Kanlı Kurt Dağı, 1 Kasım 1936’da Çin sinemalarında gösterime girdiğinde kalıcı bir etki yaratacağı düşünülmüyordu.
Film, kanlı kurtlar tarafından kuşatılan bir köyün hikayesini anlatıyordu. Görünüşte basit bir korku filmi olarak değerlendirilen yapım, Japonya’nın Mançurya’yı işgali için ince bir alegori olarak yorumlandı.

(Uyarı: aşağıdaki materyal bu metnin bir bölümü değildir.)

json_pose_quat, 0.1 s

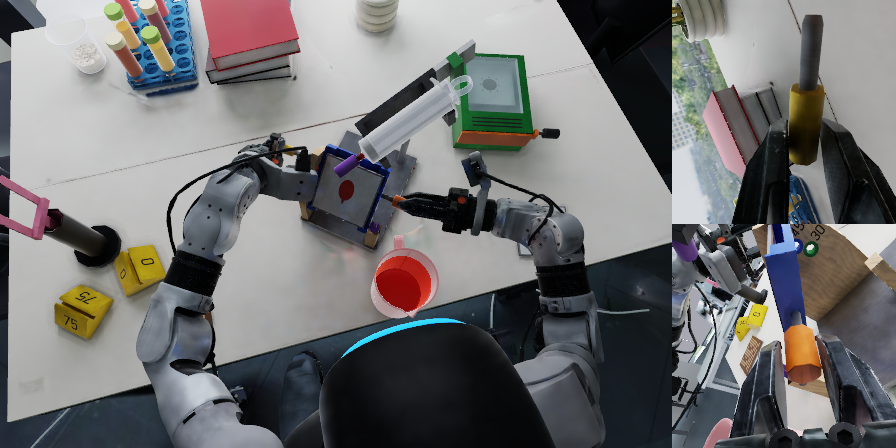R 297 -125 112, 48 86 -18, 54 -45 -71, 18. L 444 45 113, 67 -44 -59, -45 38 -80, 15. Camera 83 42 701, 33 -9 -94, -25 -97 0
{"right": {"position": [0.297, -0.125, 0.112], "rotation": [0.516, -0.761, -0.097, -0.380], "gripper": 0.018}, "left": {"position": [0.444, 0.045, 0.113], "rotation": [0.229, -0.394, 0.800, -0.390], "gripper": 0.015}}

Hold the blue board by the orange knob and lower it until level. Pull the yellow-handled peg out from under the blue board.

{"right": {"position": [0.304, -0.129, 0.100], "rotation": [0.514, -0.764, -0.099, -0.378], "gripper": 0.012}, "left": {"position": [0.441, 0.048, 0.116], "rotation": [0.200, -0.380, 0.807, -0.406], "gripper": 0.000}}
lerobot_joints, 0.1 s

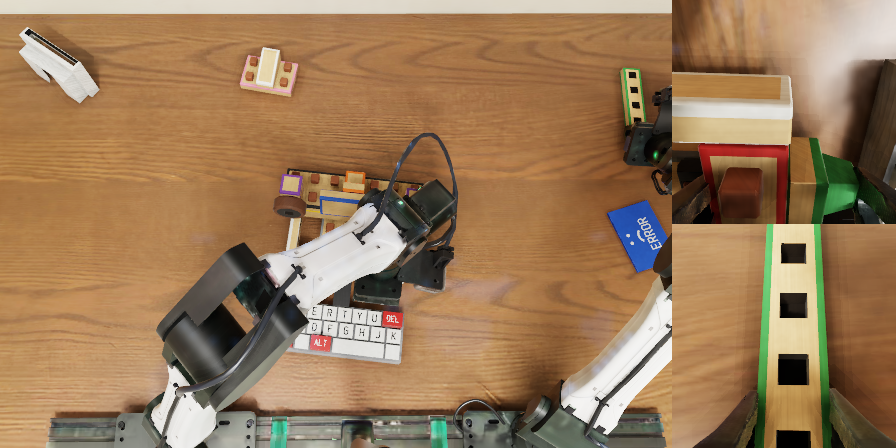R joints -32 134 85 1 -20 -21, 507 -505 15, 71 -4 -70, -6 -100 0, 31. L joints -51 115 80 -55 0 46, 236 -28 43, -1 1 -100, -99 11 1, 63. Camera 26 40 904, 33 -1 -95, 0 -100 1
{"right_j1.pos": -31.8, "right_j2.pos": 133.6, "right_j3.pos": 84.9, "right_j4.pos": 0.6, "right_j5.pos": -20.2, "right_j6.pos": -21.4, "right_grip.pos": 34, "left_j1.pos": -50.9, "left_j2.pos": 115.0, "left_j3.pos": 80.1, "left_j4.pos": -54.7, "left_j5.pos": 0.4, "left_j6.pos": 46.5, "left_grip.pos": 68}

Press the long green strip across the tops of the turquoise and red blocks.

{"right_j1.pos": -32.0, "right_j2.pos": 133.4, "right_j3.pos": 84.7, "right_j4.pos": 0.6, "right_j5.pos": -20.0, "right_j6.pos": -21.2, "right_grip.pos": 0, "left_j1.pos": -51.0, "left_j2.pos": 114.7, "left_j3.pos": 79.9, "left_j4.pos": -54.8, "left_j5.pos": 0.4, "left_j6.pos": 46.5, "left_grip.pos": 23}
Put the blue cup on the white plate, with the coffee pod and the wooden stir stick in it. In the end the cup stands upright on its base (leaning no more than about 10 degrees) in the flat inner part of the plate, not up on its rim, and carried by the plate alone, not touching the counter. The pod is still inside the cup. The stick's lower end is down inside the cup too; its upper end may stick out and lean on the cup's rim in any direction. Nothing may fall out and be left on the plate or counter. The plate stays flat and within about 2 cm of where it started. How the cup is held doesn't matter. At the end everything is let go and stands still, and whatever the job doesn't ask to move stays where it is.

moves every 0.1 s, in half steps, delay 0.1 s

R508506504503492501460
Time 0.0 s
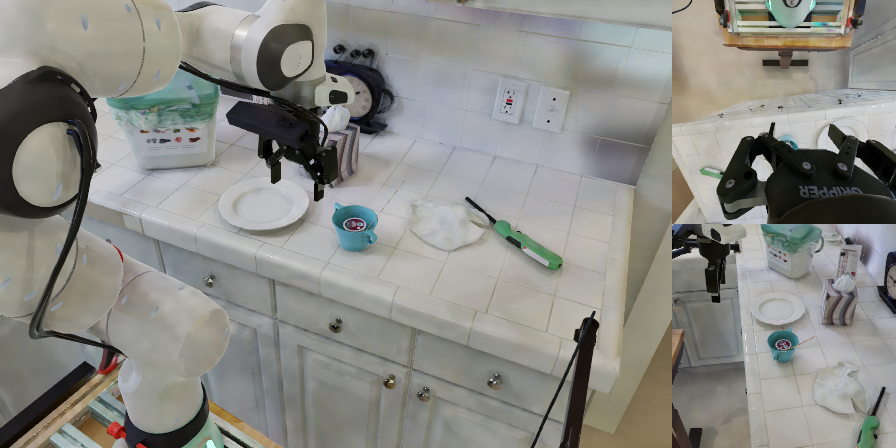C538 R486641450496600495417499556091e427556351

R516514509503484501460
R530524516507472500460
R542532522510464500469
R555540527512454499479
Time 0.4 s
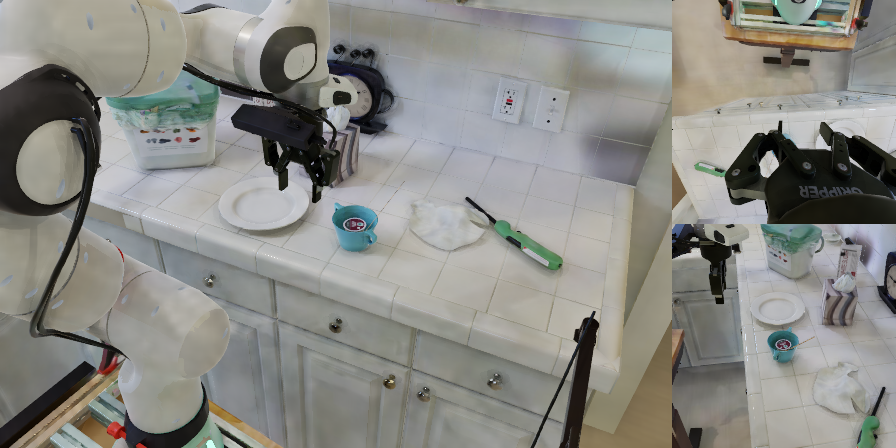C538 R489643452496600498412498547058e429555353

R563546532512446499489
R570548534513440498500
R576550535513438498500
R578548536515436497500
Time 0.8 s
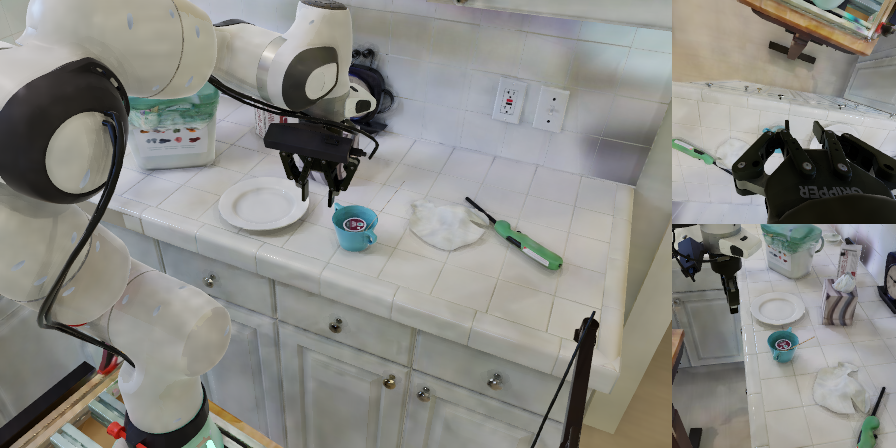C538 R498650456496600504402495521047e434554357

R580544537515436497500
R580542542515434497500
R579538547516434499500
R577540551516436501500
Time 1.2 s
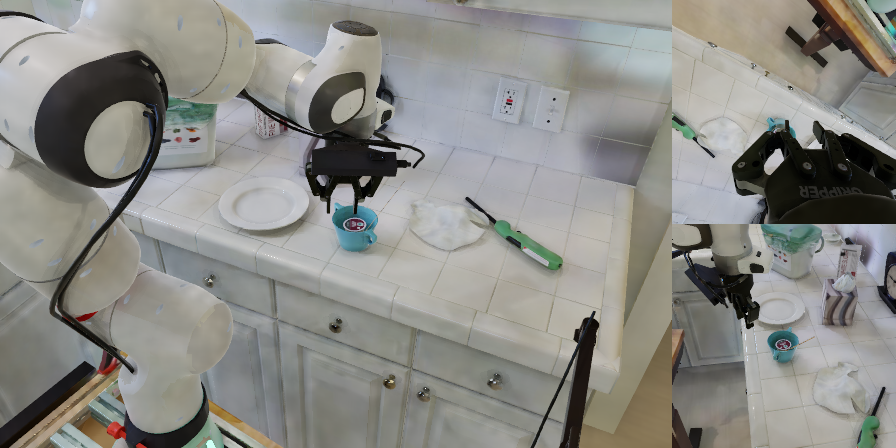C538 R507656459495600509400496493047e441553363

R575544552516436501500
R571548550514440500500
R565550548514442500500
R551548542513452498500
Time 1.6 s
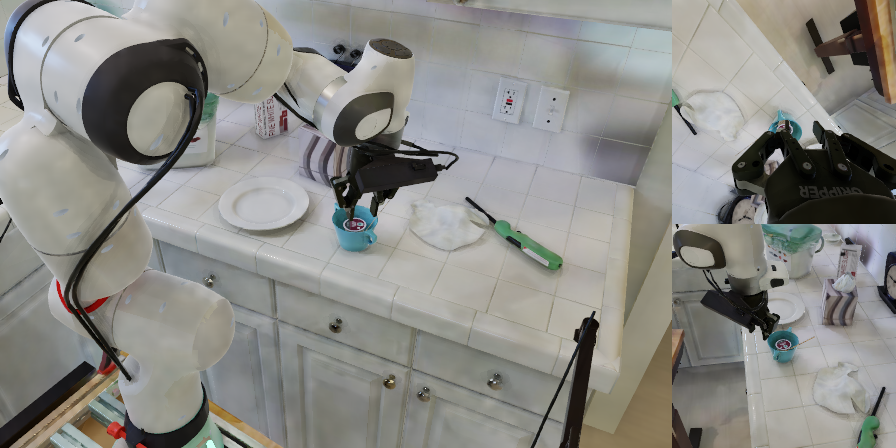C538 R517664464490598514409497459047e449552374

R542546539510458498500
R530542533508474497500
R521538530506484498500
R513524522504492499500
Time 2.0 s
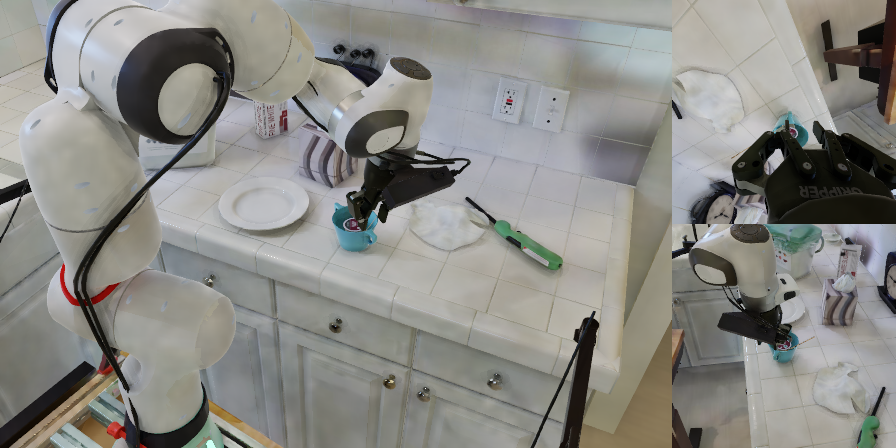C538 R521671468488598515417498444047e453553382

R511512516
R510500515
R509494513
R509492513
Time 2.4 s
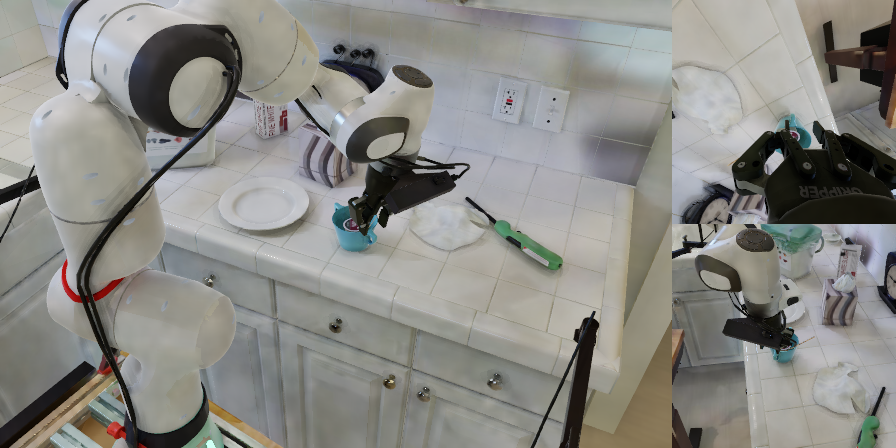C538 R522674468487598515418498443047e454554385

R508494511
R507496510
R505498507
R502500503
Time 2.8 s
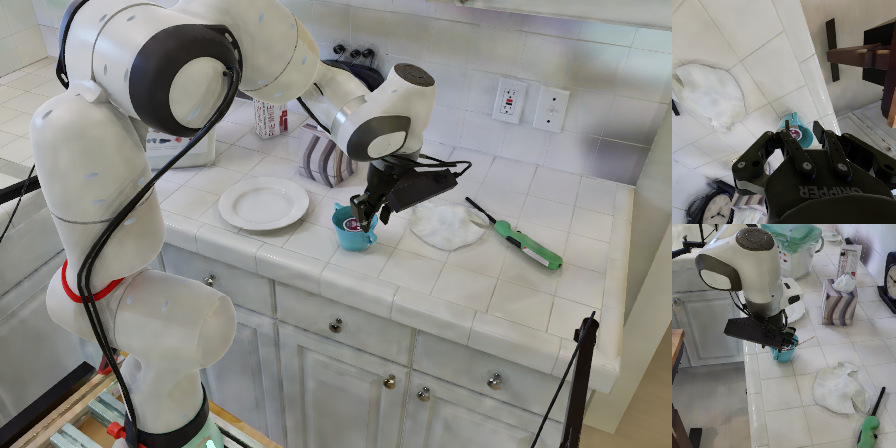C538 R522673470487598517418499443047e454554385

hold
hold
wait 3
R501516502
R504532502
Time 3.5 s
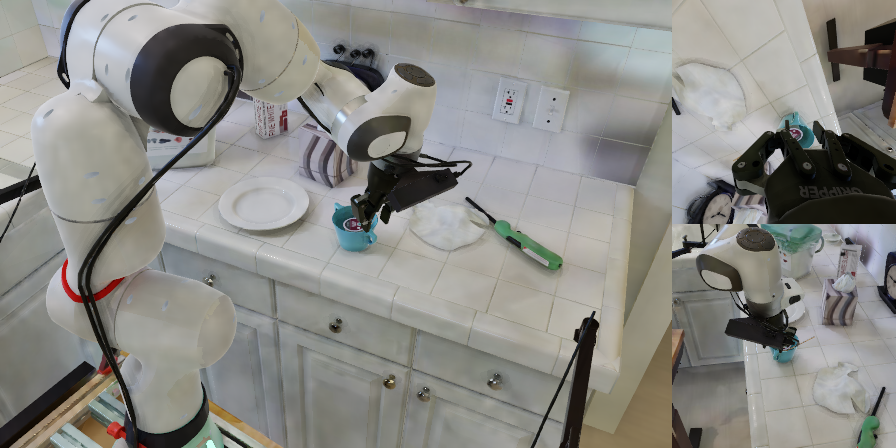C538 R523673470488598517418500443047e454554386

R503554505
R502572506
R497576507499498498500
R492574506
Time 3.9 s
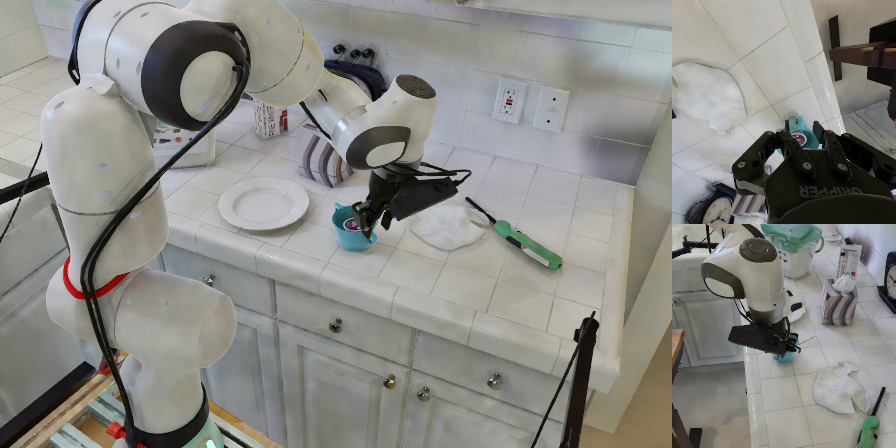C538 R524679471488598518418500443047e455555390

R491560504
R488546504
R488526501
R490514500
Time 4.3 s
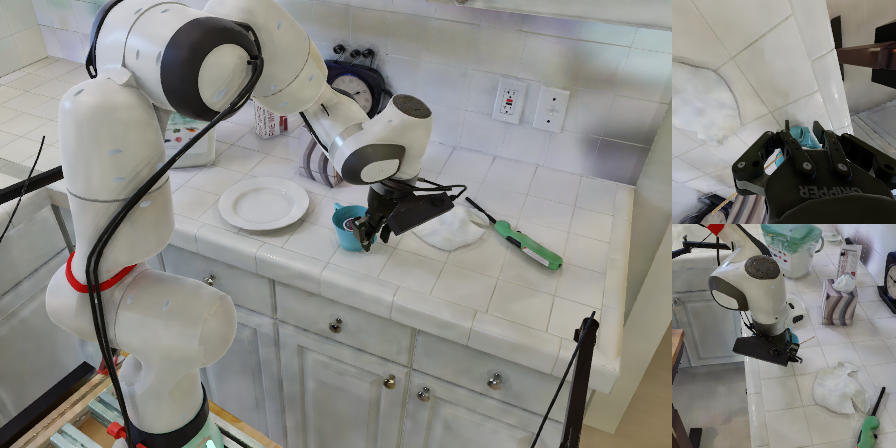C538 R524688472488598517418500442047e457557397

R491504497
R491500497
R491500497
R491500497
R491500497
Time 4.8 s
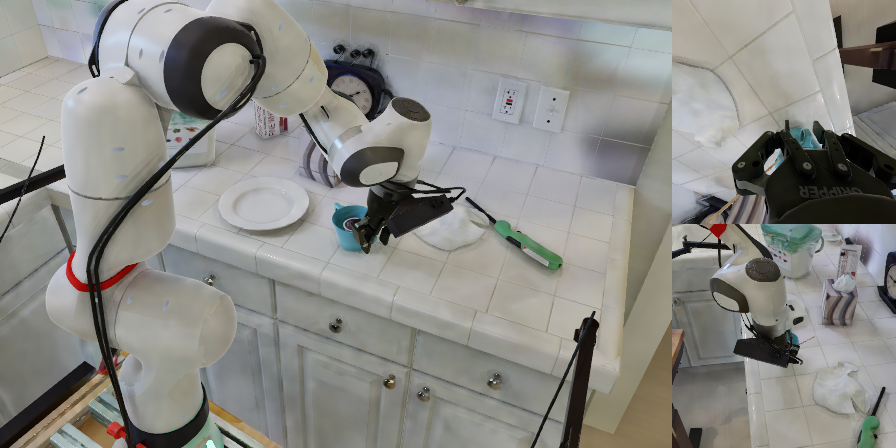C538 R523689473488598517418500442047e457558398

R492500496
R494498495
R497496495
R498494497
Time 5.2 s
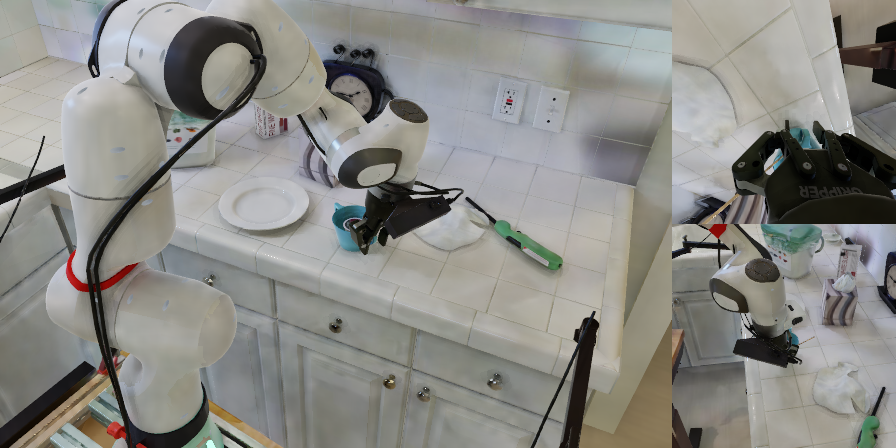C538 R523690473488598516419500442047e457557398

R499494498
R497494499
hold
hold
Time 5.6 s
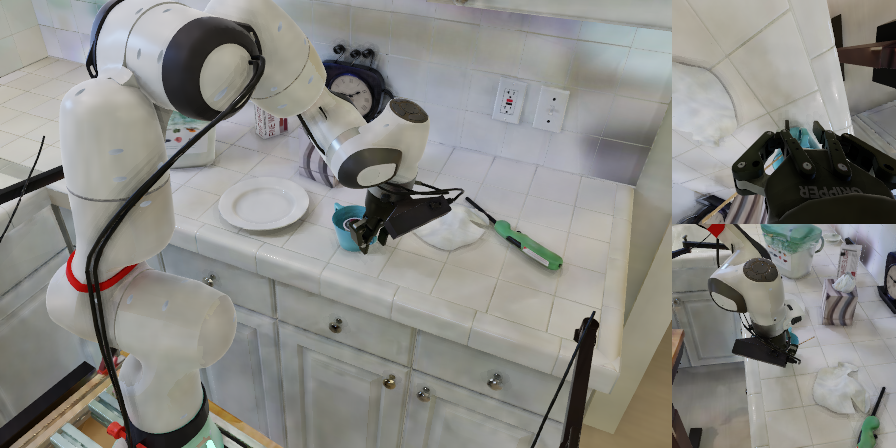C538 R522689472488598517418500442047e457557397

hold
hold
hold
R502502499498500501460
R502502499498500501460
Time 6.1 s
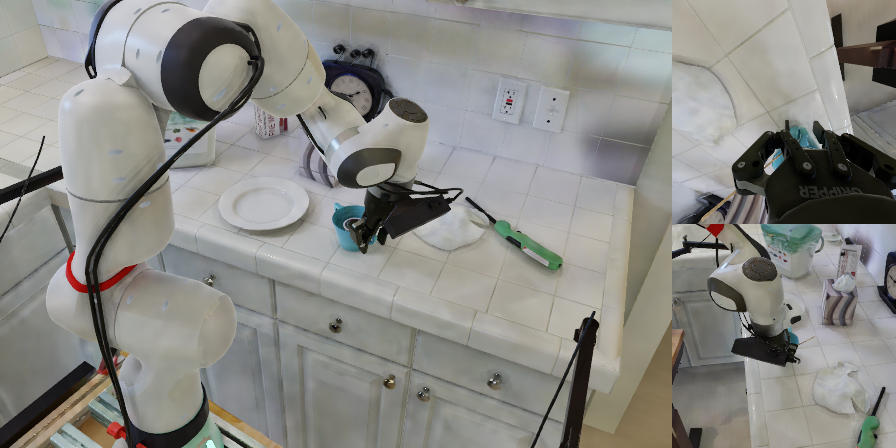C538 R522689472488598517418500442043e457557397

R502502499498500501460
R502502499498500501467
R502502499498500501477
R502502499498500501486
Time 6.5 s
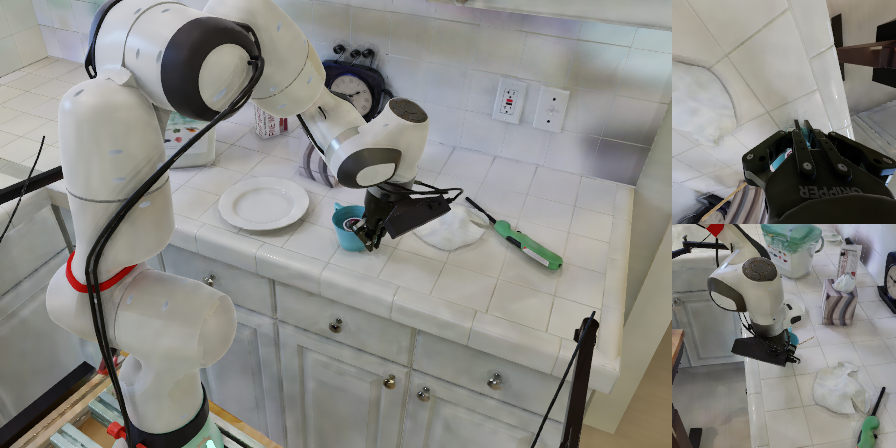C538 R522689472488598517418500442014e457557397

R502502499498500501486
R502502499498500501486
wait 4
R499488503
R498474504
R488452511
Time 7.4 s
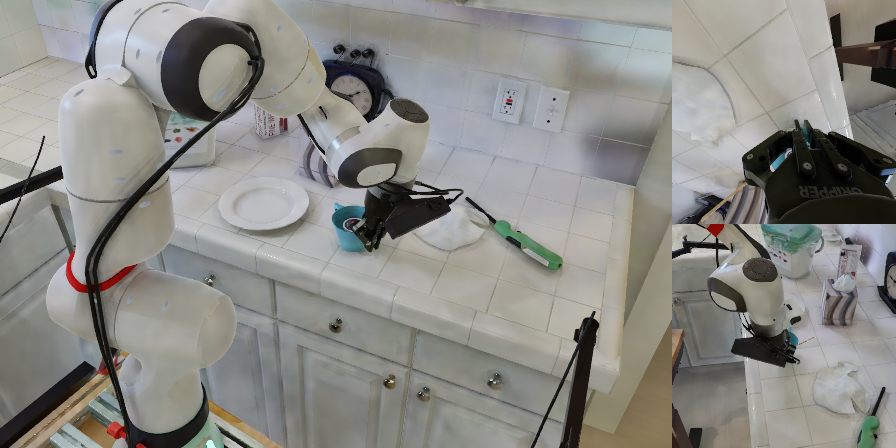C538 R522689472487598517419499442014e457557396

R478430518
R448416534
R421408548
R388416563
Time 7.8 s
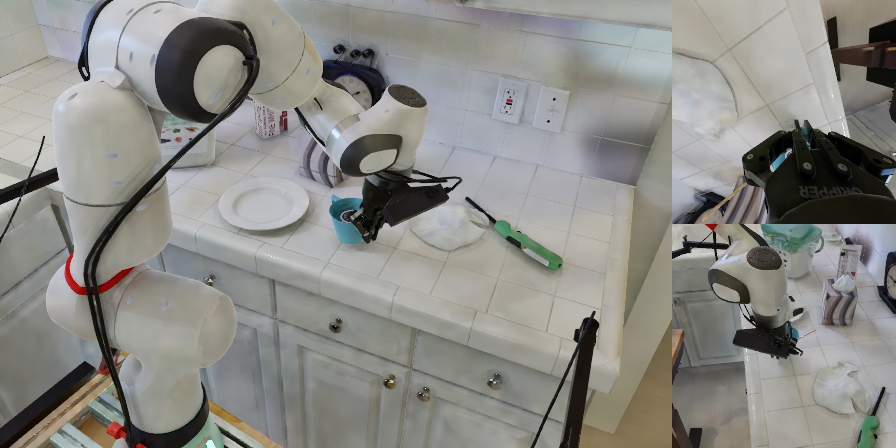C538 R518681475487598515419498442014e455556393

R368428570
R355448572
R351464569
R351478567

Ancak film, katıldığı oyuncular arasında bir yıldız doğumuna vesile oldu.
Bu aktris, sahnedeki diğer oyuncuları gölgede bırakan Li Lili’ydi; o, Çin’in en çok sevilen aktrislerinden biri haline geldi.
Ancak Li’nin başarısı, onunla birlikte rol alan Lan Pang için kötü bir haber oldu.
Bir sonraki yıl Şanghay’dan ayrılan Lan, ismini Jiang Qing olarak değiştirdi ve sıkı bir komünist haline geldi.
Parti lideri Mao Zedong ile tanışıp evlendi, ancak Mao zaten evliydi.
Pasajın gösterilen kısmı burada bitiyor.